Scheduling with Hermes
Hermes can schedule Aegis validations on a recurring cadence:
Run the fraud-aml pipeline every morning at 8am and alert me in Slack
if anything is CRITICAL severity.
Hermes owns the schedule and alerting. Aegis owns the validation and diagnosis. Every run is logged to the audit trail automatically.
Troubleshooting
Hermes can't find the aegis command
Ensure aegis-dq is installed in the same Python environment Hermes uses. Run which aegis to confirm, then set the full path in command: if needed.
Could not resolve authentication method
The ANTHROPIC_API_KEY (or equivalent) is not set. Add it to ~/.hermes/.env or the env: block in your Hermes MCP server config.

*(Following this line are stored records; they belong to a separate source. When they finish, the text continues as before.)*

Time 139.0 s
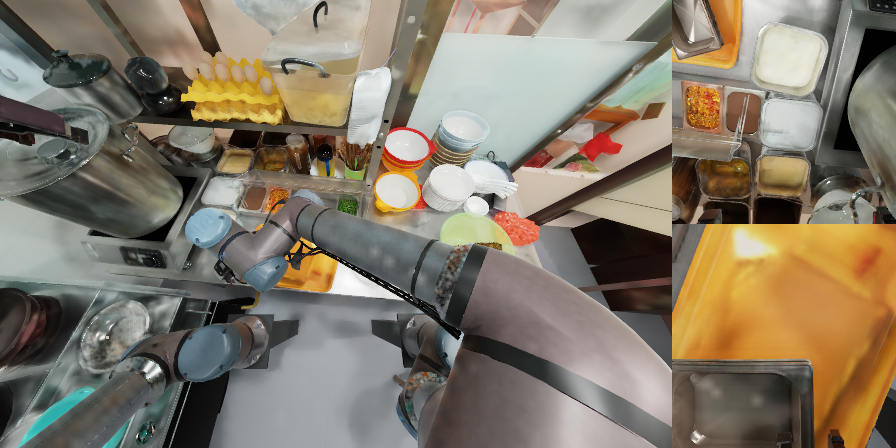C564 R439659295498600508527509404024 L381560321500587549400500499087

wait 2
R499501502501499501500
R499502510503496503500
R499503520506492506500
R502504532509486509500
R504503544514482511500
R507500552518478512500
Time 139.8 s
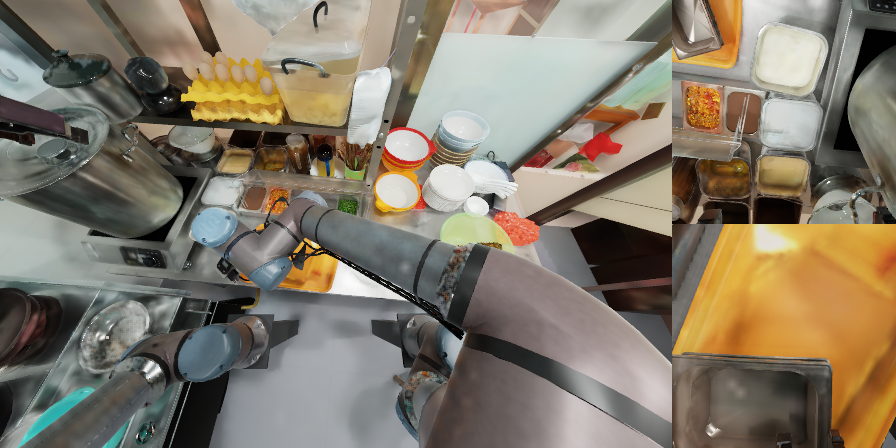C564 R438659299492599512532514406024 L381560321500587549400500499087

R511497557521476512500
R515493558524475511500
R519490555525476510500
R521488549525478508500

Missing required connection params
The warehouse env vars are not set in your Hermes mcp_servers.aegis.env block. Check the warehouse setup tab in the Setup section.
LLM diagnosis is slow or expensive
Switch to claude-haiku-4-5-20251001 in your Hermes config — 10× cheaper than Sonnet with comparable quality for DQ diagnosis tasks.
Generated rules have SQL syntax errors
The most common issue is date functions. DuckDB uses date_diff('day', start, end) not DATEDIFF(day, ...). Test individual queries directly against DuckDB before running the full pipeline.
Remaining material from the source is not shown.